Le mystère de "l'évangile selon Judas"
Quel crédit apporter à ce manuscrit révolutionnaire qui fait de Judas le seul apôtre à avoir compris Jésus ?
Judas, le favori de Jésus!
Le fameux codex en papyrus comprend un dialogue entre Jésus et Judas l'Iscariote. Dans cette discussion apparaissent plusieurs phrases-clefs comme : "Tu les surpasseras tous, tu sacrifieras l'homme qui me sert d'habit" ou encore "Je t'enseignerai les mystères du Royaume (…) mais pour cela tu souffriras beaucoup". Autant de citations qui font de Judas non plus un traître, mais le préféré de Jésus. Celui qui accepte de le sacrifier et d'endosser le mauvais rôle pour que se révèle son essence divine. Celui par qui s'accomplit la volonté divine en permettant la résurrection. L''image traditionnelle de Judas, bête noire de la chrétienté, est donc remise en cause par ce texte.
Mais les fausses reliques religieuses sont légions. Doit-on prendre cette nouvelle trouvaille au sérieux ou l’inscrire au rang des contrefaçons à scandale ?
Un authentique document... qui n'a pas été écrit par Judas
"L'évangile de Judas" est cité par les premiers chrétiens et notamment par Irénée, Evêque de Lyon, qui le dénonce pour hérésie au milieu du IIe siècle. Le texte n'est donc pas une invention sortie de l'imagination de faussaires modernes. En revanche, le document retrouvé, écrit non en grec mais en copte (la langue des premiers chrétiens d'Egypte), est daté du IIIe ou IVe siècle par les experts. Il ne peut donc s'agir que d'une copie ultérieure de l'original. Pas d'un faux, mais d'une authentique reproduction.
On peut aussi penser que le premier manuscrit, pas celui qui vient d'être retrouvé mais l'original, n'a pas été écrit par Judas lui-même. Les spécialistes supposent en effet que les évangiles sont des compilations de paroles des évangélistes, recueillies et retranscrites ultérieurement par les premiers chrétiens. Ceci vaut également pour les quatre évangiles reconnus par l'Eglise : ceux de Jean, Luc, Marc et Mathieu. Ces quatre textes présentent de grandes similitudes, contrairement aux évangiles non reconnus par l'Eglises, comme ceux de Philippe, Thomas, Marie-Madeleine, ou encore celui de Judas. Des évangiles dits "apocryphes", fortement influencés par d'autres croyances et courants de pensée.
… Et influencé par la pensée gnostique
Le fond et la forme de l'Evangile selon Judas semblent en effet le rattacher aux courants dit "gnostiques". Pour ces groupes qui fleurissent aux premiers temps de la chrétienté, seuls quelques élus rejoignent la vie éternelle.

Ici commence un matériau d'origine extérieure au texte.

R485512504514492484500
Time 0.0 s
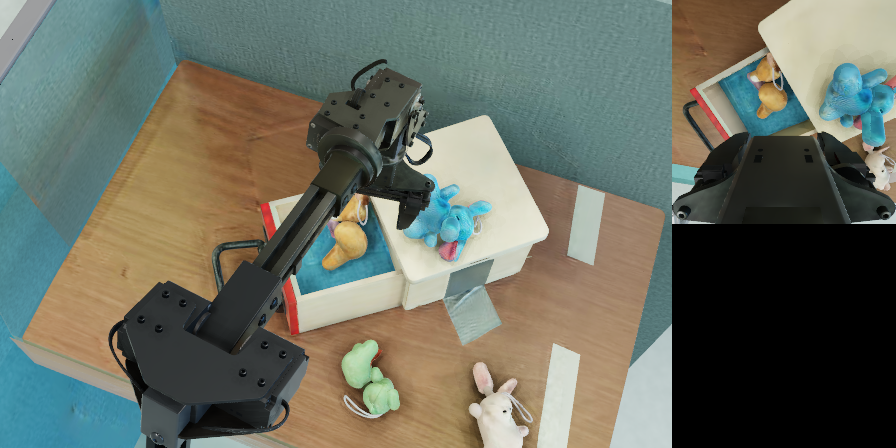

Pour les gnostiques, sont "sauvés", non pas ceux qui croient en Jésus, mais ceux qui connaîssent Jésus, ceux qui parviennent à percer les secrets du divin après une longue quête initiatique.
Le manuscrit retrouvé, qui fait de Judas une sorte de "favori' de Jésus lui enseignant "les mystères du Royaume", semble fortemment influencé par cette pensée gnostique.
Dans tous les cas, ce texte reste un document des plus précieux pour tous les spécialistes. Il montre que la chrétienté des premiers siècles n'a pas été un bloc monolithique, mais un ensemble mouvant animé par de nombreux courants de pensée.